Recently I was reading an article with some advise on how to make your system is resilient. As I was reading it I stumbled across the following piece of advice.
…if you receive a message multiple times that says “increment X by 20” , you will probably end up with an inconsistent value. Maybe prefer “current-value” type messages where if you receive them multiple times, they don’t add to any inconsistencies in the data.http://blog.christianposta.com/microservices/3-easy-things-to-do-to-make-your-microservices-more-resilient/
There are times when this is valid, but as this is the new-year I’m reviewing the mistakes of the past and updating the guidance for my team to avoid the issues of the past 10 years. As part of this annual review, I noticed more and more the same old patterns of the past were creeping back in, and this sat as a perfect example of how something that is so commonly done, is so regularly commonly the wrong approach.
To dissect this, lets take an example or two, these are all the same type of operation, but good examples of what we so regularly do so poorly:
- Withdrawing money from an ATM
- Adding progress to a project
- Administering drugs to a patient
In all of these situations I witnessed the default go-to implementation from my staff and clients was have the current value loaded, modify the value, and then inform the service of the new value. In each situation I heard the following supporting answers:
- If we withdraw $20 and the request to update the bank balance has an issue and gets re-sent we don’t want to withdraw too much money from the account and only dispense $20
- If we say we’ve done 10 hours work in Project A today, and the request gets re-sent a second time, we don’t want to record 20 hours
- If we give a patient 10mg of morphine, and the request updating the remaining amount of morphine the patient is to get that day gets re-sent a second or third time, we don’t want to record an extra 20 mg used against the patients daily allowance – otherwise they won’t get all the medicine they need.

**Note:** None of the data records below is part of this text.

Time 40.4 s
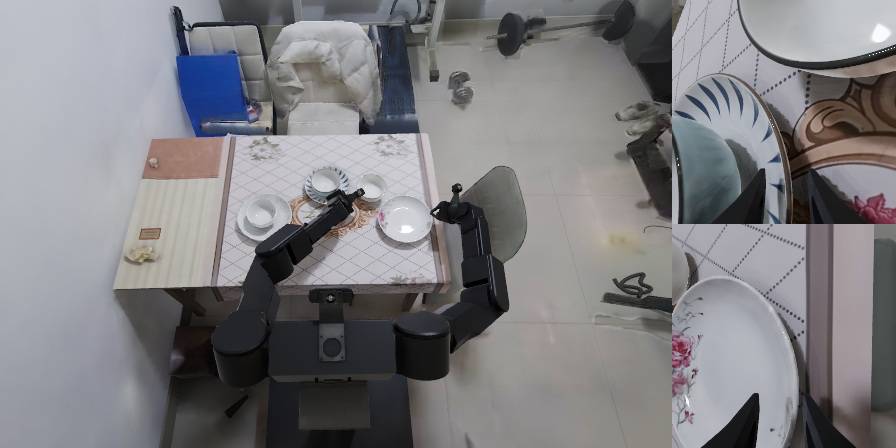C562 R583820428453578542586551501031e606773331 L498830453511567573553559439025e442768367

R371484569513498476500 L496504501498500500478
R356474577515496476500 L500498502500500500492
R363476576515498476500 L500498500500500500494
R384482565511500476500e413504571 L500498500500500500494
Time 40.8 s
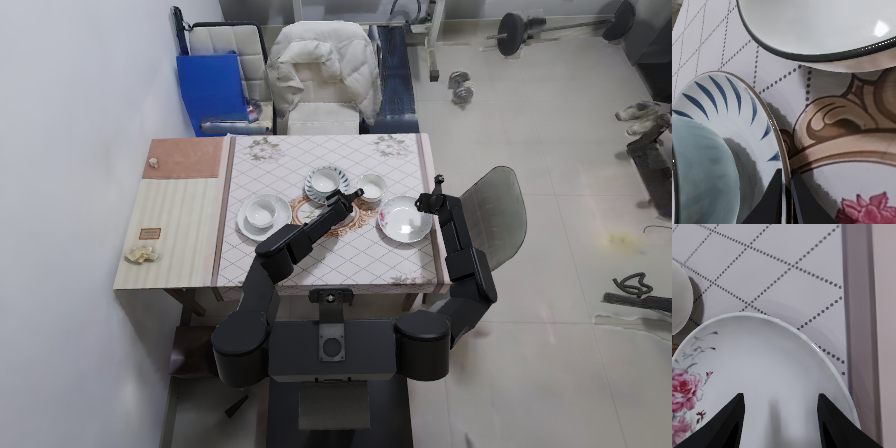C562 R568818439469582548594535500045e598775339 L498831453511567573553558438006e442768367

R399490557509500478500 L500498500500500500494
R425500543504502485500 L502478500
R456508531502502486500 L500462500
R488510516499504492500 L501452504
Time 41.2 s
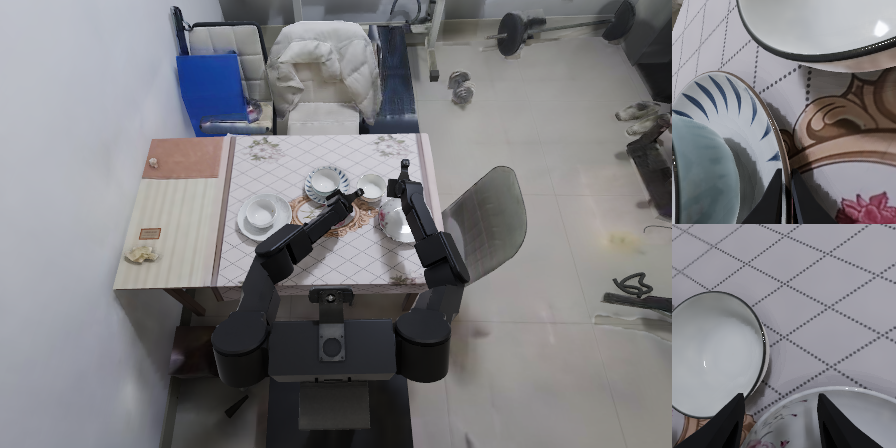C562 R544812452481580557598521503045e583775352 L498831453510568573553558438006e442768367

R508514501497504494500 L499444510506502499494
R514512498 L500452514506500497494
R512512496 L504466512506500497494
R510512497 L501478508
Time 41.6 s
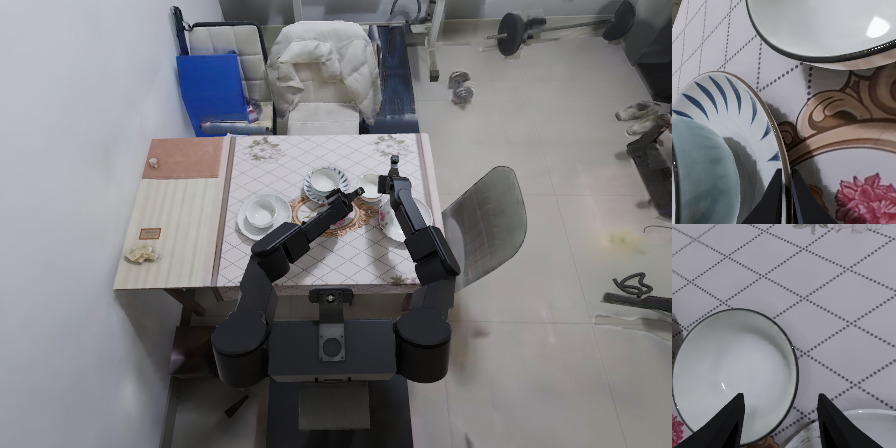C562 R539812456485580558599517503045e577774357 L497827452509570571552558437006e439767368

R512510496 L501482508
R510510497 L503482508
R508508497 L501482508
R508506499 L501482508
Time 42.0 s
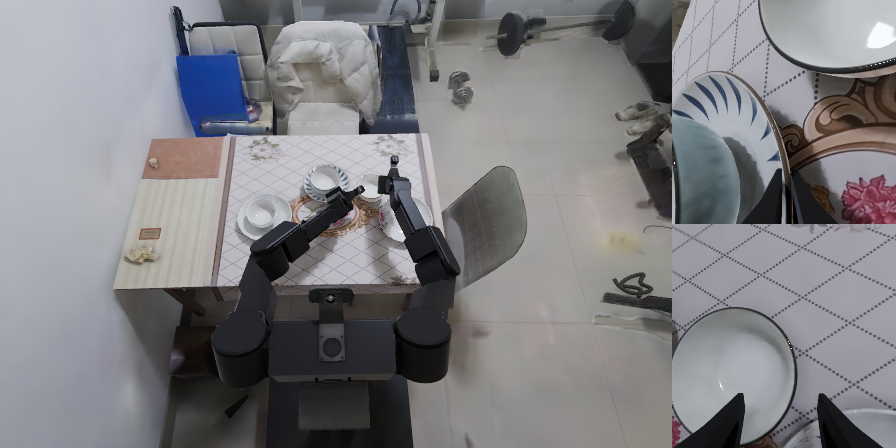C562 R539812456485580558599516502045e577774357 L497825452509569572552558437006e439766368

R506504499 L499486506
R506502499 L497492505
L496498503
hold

In every case this logic all sounded very solid. The problem it introduces is that in ever situation you now have to ensure the order of these requests is maintained and that no one else can do anything with the service being updated. Putting this back into a real-world example:
- Someone may be withdrawing $20 from an account at an ATM while someone else is purchasing a pie and a drink at the local store at the same time – payment networks are slow as we all know.
- Two workers may be recording their hours at 5 p.m. (the end of the day for them).

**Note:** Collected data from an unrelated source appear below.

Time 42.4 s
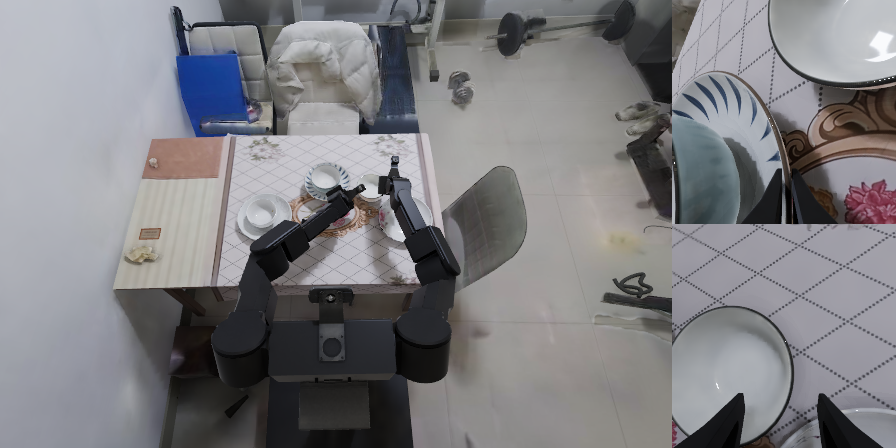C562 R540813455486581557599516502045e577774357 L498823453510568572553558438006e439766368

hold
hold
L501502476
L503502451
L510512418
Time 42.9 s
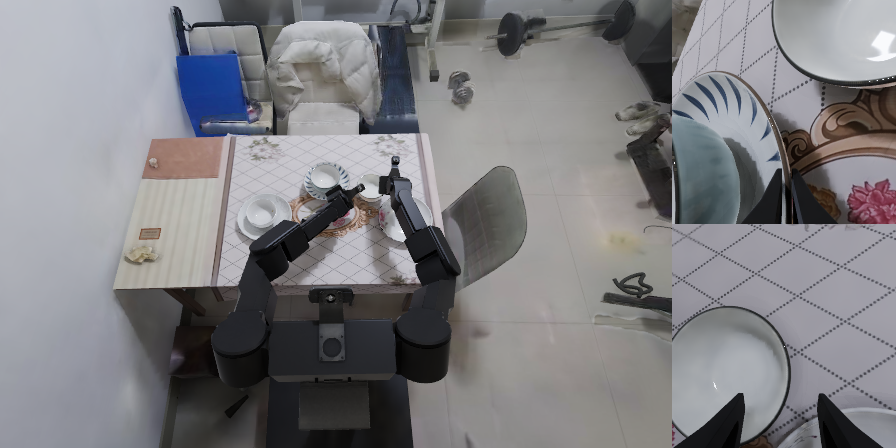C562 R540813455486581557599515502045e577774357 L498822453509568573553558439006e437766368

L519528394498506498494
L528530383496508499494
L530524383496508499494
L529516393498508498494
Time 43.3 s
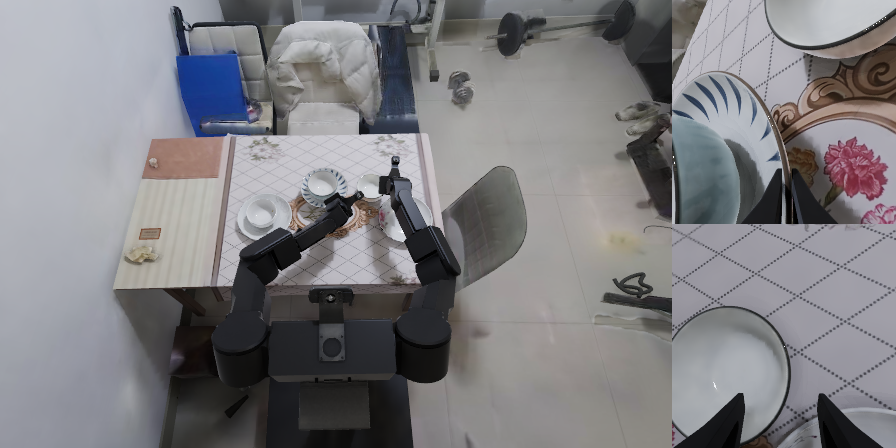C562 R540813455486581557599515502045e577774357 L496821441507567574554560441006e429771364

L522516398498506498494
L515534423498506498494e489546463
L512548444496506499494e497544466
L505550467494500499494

- A nurse might be recording the morphine dose administered while the doctor is updating the daily allowance.
In all these situations we’ve not added a complexity. One MUST happen before the other AND it MUST complete BEFORE the second can take place AND the second MUST NOT load it’s current value until the entire system is free for it. This introduces a vast amount of system locking to control system order.
In all of these situations I reminded the team and questioned the client on what was more important… recording the something has actually happened as quickly and easily as possible without making it difficult, and THEN updating what the computer system THINKS is the state of the real world. The flaw we found happening most regularly was that our staff and clients kept trying to treat the computer system as the absolute record of fact… when in reality the world we live in is the absolute record of fact. If a warehouse management tool tells you that you have no stock of an item and yet you’ve just put it onto a truck and sent it to a customer… it means the software is wrong and you should be allowed record that it really did just get sent to the customer. Going back to our above scenarios:
- The fact the $20 note was dispensed at the ATM is more important than ensuring you have $20 in the account. The bank can put the account into over-draft and charge a fee… ironically making it more profitable for them to enable people to withdraw more money than they have… up to a point.

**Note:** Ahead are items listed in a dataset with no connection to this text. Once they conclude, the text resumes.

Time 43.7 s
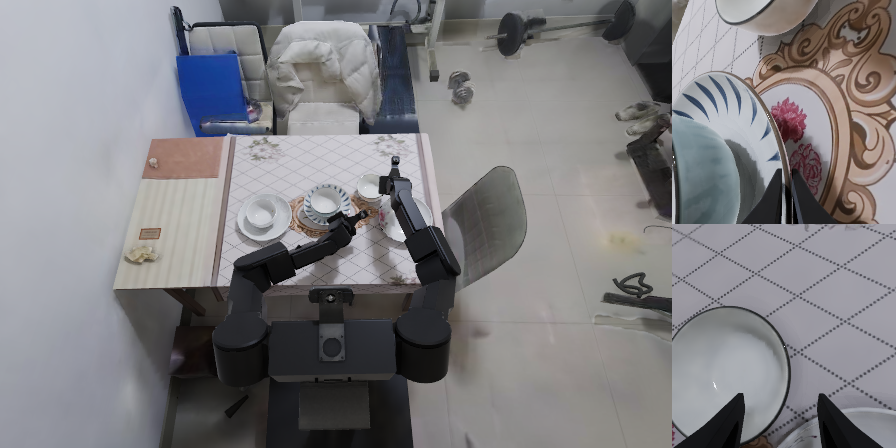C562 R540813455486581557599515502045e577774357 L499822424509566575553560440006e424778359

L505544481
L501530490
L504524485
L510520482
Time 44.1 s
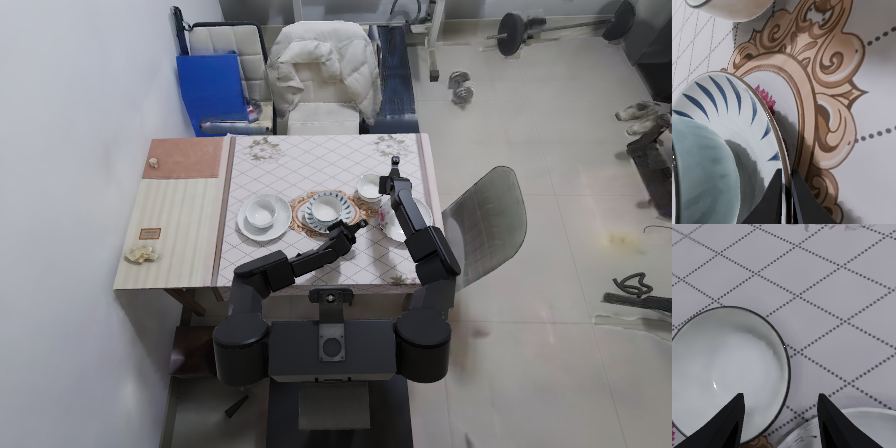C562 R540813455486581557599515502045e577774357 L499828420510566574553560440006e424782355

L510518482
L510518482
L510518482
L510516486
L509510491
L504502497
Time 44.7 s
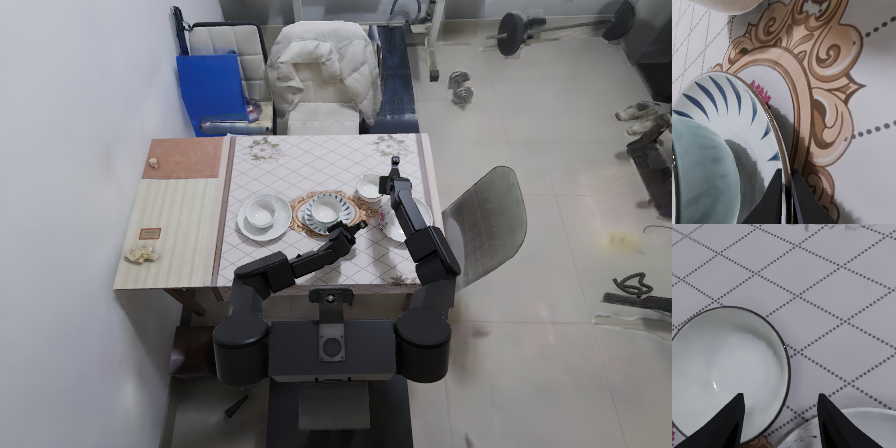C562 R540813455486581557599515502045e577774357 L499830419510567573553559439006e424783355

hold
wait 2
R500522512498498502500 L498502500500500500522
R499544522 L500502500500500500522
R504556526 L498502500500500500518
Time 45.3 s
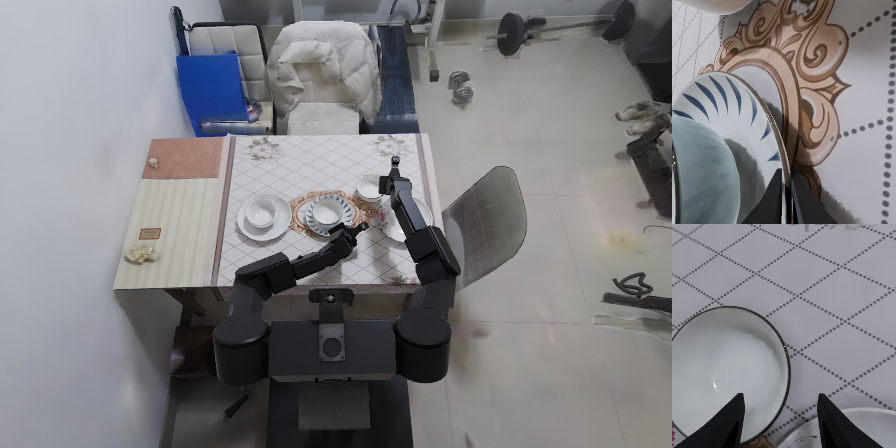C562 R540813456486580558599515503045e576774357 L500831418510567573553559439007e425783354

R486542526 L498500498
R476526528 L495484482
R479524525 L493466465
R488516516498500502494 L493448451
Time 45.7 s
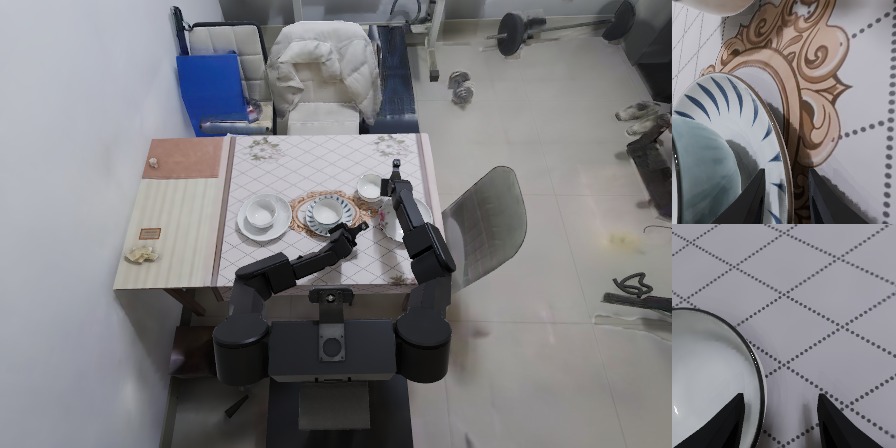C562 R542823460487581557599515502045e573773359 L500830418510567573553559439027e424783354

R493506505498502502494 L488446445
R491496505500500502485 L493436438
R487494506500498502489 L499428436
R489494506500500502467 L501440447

- Workers need to record their hours so they get paid… more importantly than the report that says how much time (and their for cost on the project) has been spent.
- Recording that medicine has already been administered is paramount. Once it’s administered if the system detects that an over-dose has happened you alert a doctor or a nurse… you don’t stop them from being able to record it.
In all of these systems what turned out to be the correct approach was that each request to increment or decrement an amount should have had a unique tracking number, so that if it was sent multiple times, it would be ignored. In some cases it makes even more sense to design your system in a way where you can say “the value I’m incrementing was at version 21 when the change was requested”. This way the service can ensure the value being updated hasn’t moved since. This second approach is quite valid for booking systems. Booking a seat at a concert usually involves loading a map of available seats, a user picking a seat and then requesting those seats be reserved for the user. In this case the second approach would work really well as the system can check if the seats requested have changed. This makes more sense than just checking if the seat is still available, as the concert might have been cancelled, which means the seats will be available at the time, just not for this concert.